Applications in Data Science

(listed as Information Visualization: Applications in Data Science)

Schedule: Mondays 6:00 pm - 9:15 pm

Location: West Village H 110

Dates: Sept 9, 2019 - Dec 2, 2019

Instructor: Kylie Bemis | | Office Hours: Wednesdays 1:00 pm - 2:00 pm @ WVH 310G or by appointment

TA: Shivayogi Biradar | Office Hours: Thursdays 3:10 - 5:10 pm @ SL 045

Administration: Questions and homework postings are handled via Piazza | Sign up at

No Required Textbooks

Academic integrity: Be familiar with the university’s academic integrity policy on cheating and plagiarism.

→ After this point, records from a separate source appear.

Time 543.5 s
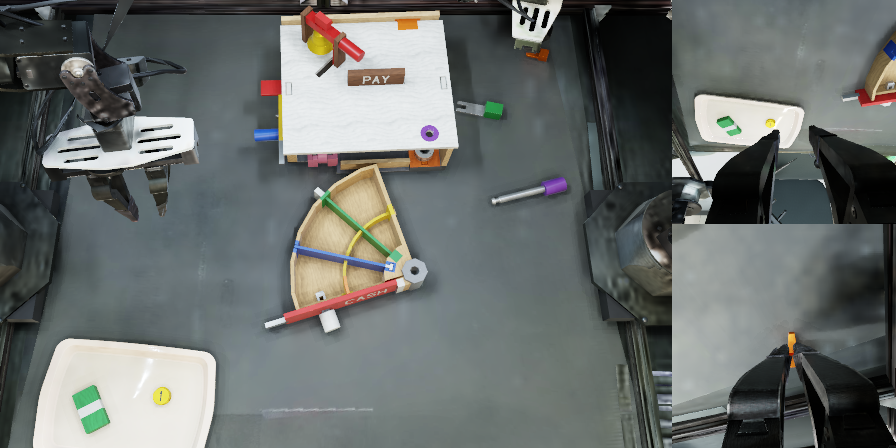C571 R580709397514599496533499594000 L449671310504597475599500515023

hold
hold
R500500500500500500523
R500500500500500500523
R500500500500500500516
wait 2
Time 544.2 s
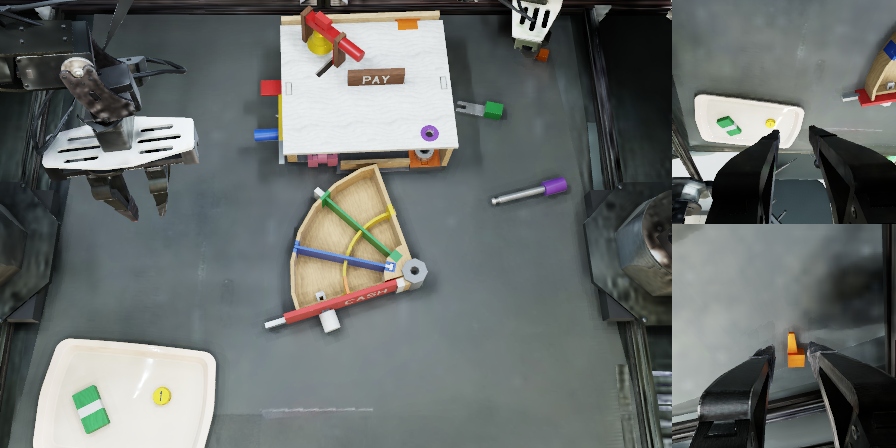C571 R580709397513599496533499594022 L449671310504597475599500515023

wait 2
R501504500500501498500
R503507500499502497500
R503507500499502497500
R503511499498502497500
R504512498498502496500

Offers students a capstone opportunity to practice data science skills learned in previous courses. Students practice visualization, data wrangling, and machine learning skills by applying them to semester-long term projects on real-world data. Students may either propose their own projects or choose from a selection of industry options. Emphasis on the overall data science process, including identification of the scientific problem, selection of appropriate machine learning methods, and visualization and communication of results. There will be occasional lectures on special topics such as visualization, communication, and data science ethics.


(subject to change)

Date Topics HW
Mon Sep 9 Introductions
Mon Sep 16 Shantam Gupta: Quantiphi project options
Mon Sep 23 Practice Proposals / Proposals Project 1 groups due
Mon Sep 30 Jan Vitek: MapReduce and Hadoop / Proposals Proposal 1 due
Mon Oct 7 Steven Braun: Visualization / Proposals HW1 due
Mon Oct 14 Indigenous Peoples’ Day - no class
Mon Oct 21 Projects
Mon Oct 28 Sicheng Hao: Causal Inference / In-class work time HW 2 due, Project 2 groups due
Mon Nov 4 Projects Project 1 reports due, Proposal 2 due
Mon Nov 11 Veteran’s Day - no class HW 3 due
Mon Nov 18 Industry Panel / Projects
Mon Nov 25 Projects HW 4 due
Mon Dec 2 Shantam Gupta: Quantiphi project evaluations / Projects Project 1 reviews due, Project 2 reports due Sunday, Dec 8 @ 11:59pm

This schedule is subject to change and will be updated throughout the semester.


Please let me know if you use a different name or pronouns from what appears the class roster. You may use a preferred name on Piazza and when submitting assignments and exams, but please be consistent and inform the instructors. The Northeastern LGBTQA Center can provide resources for changing your name and gender marker in the Northeastern system.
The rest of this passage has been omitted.